Sicher die Tatsache, dass das ein reiner Indizienfall war. Entscheidende Beweismittel wurden nie gefunden oder sind verschwunden, nachdem sie schon in der Hand der peruanischen Polizei waren, die Patronenhülse beispielsweise. Es gibt wirklich einige Fragezeichen, immer noch. Wobei für mich beim Dreh irgendwann klar war, dass er der Täter war. Ich habe dann auch aufgehört, am Set über den möglichen Tathergang zu diskutieren.
Sie haben am Set diskutiert?
Ja, Nina Wolfrum und ich haben wie zwei Kriminalistikstudentinnen die Dinge betrachtet: Lag Ursula so oder so im Zelt, und wie passt das zur Zielrichtung des Schusses und zu ihren Verletzungen? Es gab am Anfang Momente, in denen ich dachte: Was, wenn er es wirklich nicht war? Und wir machen auch noch einen großen Film darüber. Es gab ja schon Fälle, in denen jemand Jahre oder gar Jahrzehnte unschuldig im Gefängnis saß.
Der als Mörder Verurteilte ist Israeli, war das für Sie von besonderer Bedeutung?
Auf jeden Fall. Im Film wird ja auch angedeutet, dass das eine politische Dimension hat, wenn die Deutschen jetzt gegen einen Israeli wegen Mordes ermitteln. Ich glaube, dass das mit ein Grund war, warum sich die Ermittlungen so lang hingezogen haben.
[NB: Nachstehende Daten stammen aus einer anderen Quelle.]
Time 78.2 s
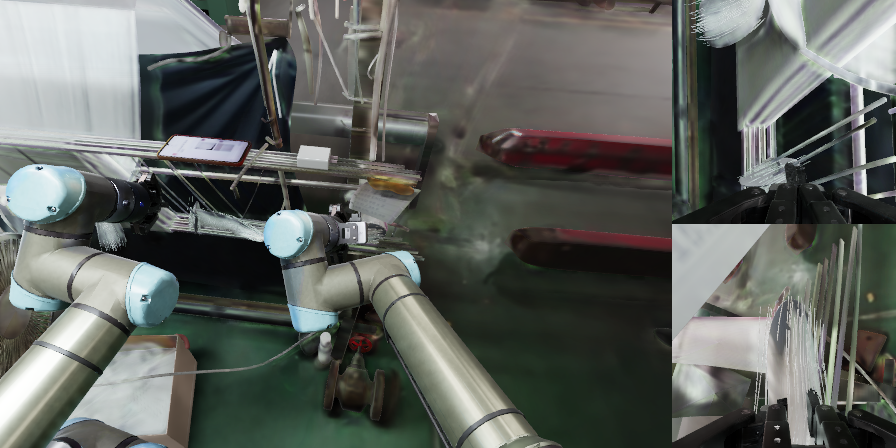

Aber ich finde es toll, dass es damals eine Ermittlerin gab – und die gab es ja wirklich, nur heißt sie bei uns anders –, die auf dem Standpunkt stand: Es geht um Mord, da gelten für alle dieselben Regeln.
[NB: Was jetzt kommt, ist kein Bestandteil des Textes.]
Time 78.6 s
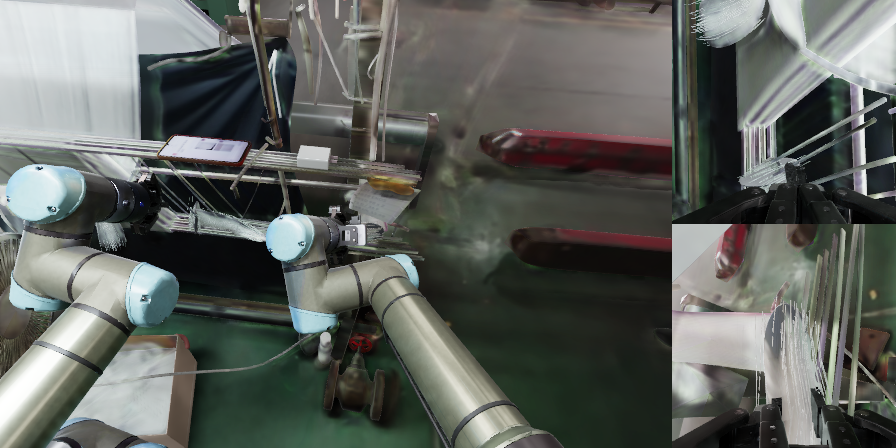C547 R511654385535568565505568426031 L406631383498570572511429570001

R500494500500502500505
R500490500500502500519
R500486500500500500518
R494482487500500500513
An einer Stelle im Film sagt der Mann, der hier Jona Kepler heißt: „Ihr habt sechs Millionen von uns umgebracht. Und jetzt quält ihr einen von uns so lange, bis er etwas zugibt, was er nicht getan hat!“ Begleitet einen das als Deutsche beim Drehen, in den Verhörsituationen?
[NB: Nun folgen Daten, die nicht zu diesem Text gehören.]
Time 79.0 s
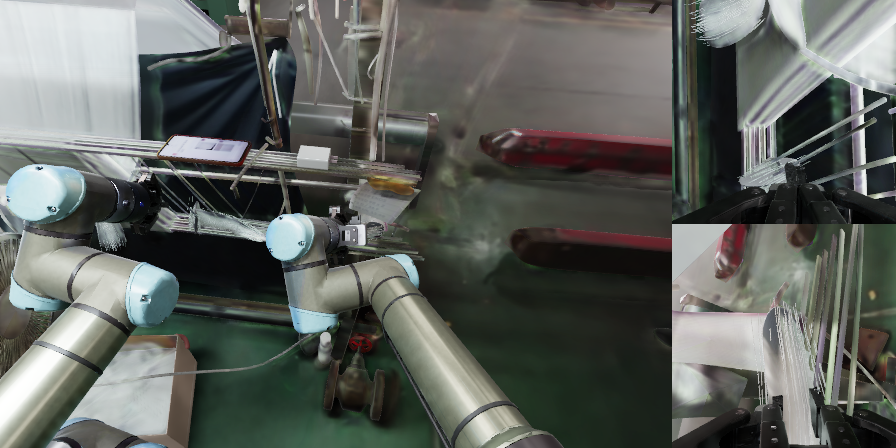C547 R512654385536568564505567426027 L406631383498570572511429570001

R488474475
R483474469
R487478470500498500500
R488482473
Diesen Satz sagt er ja nicht zu mir, sondern zu meinem Chef Josef Wilfling. Ich versuche, das Politische hier auszublenden und den Menschen dahinter zu sehen. Deswegen verurteile ich auch nicht so schnell. Ich will mich – auch als Schauspielerin – mit dem Menschen beschäftigen und nicht mit seiner politischen Einstellung, seiner Ethnie oder seiner Religion.
Hatten Sie Kontakt zu den Angehörigen von Ursula Glück?
Ja, ihr Bruder und ihre Schwester waren an den letzten Drehtagen dabei und auch bei der Abschlussfeier. Das war ein sehr besonderer Moment. Wir wussten ja vorher nicht, inwieweit die beiden ihren Frieden mit diesem schrecklichen Ereignis gemacht haben. Die Schwester sagt auch, dass sie noch nicht wisse, ob sie die Serie anschauen wird. Wogegen der Bruder sehr offen mit Ursulas gewaltsamem Tod umgeht und auch bereit ist zu erzählen. Und er kommt als Figur auch im Film vor. Da fragt er Jona ganz offen: „Hast du deine Frau umgebracht?“ Wenn man so etwas tut, wenn man den eigenen Schwager beschuldigt, muss man sich schon sehr sicher sein, dass an den Vorwürfen etwas dran ist.